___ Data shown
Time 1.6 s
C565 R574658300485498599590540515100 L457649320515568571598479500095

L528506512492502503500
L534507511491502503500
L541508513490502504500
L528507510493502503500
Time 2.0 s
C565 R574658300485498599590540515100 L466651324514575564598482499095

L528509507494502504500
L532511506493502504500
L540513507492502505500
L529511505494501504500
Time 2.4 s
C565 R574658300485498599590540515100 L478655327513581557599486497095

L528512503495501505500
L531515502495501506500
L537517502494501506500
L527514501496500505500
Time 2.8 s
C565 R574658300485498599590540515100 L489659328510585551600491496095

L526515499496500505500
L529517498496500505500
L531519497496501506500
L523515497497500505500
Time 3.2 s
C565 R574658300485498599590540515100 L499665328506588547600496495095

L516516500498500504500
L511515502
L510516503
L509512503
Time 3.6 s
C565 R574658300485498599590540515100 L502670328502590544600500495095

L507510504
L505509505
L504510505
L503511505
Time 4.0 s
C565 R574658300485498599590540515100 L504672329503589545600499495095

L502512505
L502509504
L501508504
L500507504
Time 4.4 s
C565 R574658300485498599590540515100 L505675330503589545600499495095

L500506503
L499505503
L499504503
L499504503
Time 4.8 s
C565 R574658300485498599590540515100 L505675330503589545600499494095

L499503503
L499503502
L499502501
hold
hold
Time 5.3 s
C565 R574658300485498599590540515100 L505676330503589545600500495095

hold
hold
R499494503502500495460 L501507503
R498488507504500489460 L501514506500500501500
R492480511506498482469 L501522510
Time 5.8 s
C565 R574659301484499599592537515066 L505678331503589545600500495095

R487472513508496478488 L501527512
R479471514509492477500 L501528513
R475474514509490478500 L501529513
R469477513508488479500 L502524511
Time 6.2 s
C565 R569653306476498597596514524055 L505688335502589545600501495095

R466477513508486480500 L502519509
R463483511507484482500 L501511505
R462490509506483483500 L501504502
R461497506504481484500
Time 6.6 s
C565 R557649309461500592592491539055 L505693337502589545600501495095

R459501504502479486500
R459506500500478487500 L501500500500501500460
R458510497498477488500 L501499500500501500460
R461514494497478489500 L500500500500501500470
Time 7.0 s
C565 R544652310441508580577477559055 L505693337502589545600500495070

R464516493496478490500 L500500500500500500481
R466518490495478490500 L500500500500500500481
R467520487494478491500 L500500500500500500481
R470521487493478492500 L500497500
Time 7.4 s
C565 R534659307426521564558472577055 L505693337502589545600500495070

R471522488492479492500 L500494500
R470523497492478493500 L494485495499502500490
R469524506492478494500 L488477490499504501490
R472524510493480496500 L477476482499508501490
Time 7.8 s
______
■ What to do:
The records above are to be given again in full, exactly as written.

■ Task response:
Time 1.6 s
C565 R574658300485498599590540515100 L457649320515568571598479500095

L528506512492502503500
L534507511491502503500
L541508513490502504500
L528507510493502503500
Time 2.0 s
C565 R574658300485498599590540515100 L466651324514575564598482499095

L528509507494502504500
L532511506493502504500
L540513507492502505500
L529511505494501504500
Time 2.4 s
C565 R574658300485498599590540515100 L478655327513581557599486497095

L528512503495501505500
L531515502495501506500
L537517502494501506500
L527514501496500505500
Time 2.8 s
C565 R574658300485498599590540515100 L489659328510585551600491496095

L526515499496500505500
L529517498496500505500
L531519497496501506500
L523515497497500505500
Time 3.2 s
C565 R574658300485498599590540515100 L499665328506588547600496495095

L516516500498500504500
L511515502
L510516503
L509512503
Time 3.6 s
C565 R574658300485498599590540515100 L502670328502590544600500495095

L507510504
L505509505
L504510505
L503511505
Time 4.0 s
C565 R574658300485498599590540515100 L504672329503589545600499495095

L502512505
L502509504
L501508504
L500507504
Time 4.4 s
C565 R574658300485498599590540515100 L505675330503589545600499495095

L500506503
L499505503
L499504503
L499504503
Time 4.8 s
C565 R574658300485498599590540515100 L505675330503589545600499494095

L499503503
L499503502
L499502501
hold
hold
Time 5.3 s
C565 R574658300485498599590540515100 L505676330503589545600500495095

hold
hold
R499494503502500495460 L501507503
R498488507504500489460 L501514506500500501500
R492480511506498482469 L501522510
Time 5.8 s
C565 R574659301484499599592537515066 L505678331503589545600500495095

R487472513508496478488 L501527512
R479471514509492477500 L501528513
R475474514509490478500 L501529513
R469477513508488479500 L502524511
Time 6.2 s
C565 R569653306476498597596514524055 L505688335502589545600501495095

R466477513508486480500 L502519509
R463483511507484482500 L501511505
R462490509506483483500 L501504502
R461497506504481484500
Time 6.6 s
C565 R557649309461500592592491539055 L505693337502589545600501495095

R459501504502479486500
R459506500500478487500 L501500500500501500460
R458510497498477488500 L501499500500501500460
R461514494497478489500 L500500500500501500470
Time 7.0 s
C565 R544652310441508580577477559055 L505693337502589545600500495070

R464516493496478490500 L500500500500500500481
R466518490495478490500 L500500500500500500481
R467520487494478491500 L500500500500500500481
R470521487493478492500 L500497500
Time 7.4 s
C565 R534659307426521564558472577055 L505693337502589545600500495070

R471522488492479492500 L500494500
R470523497492478493500 L494485495499502500490
R469524506492478494500 L488477490499504501490
R472524510493480496500 L477476482499508501490
Time 7.8 s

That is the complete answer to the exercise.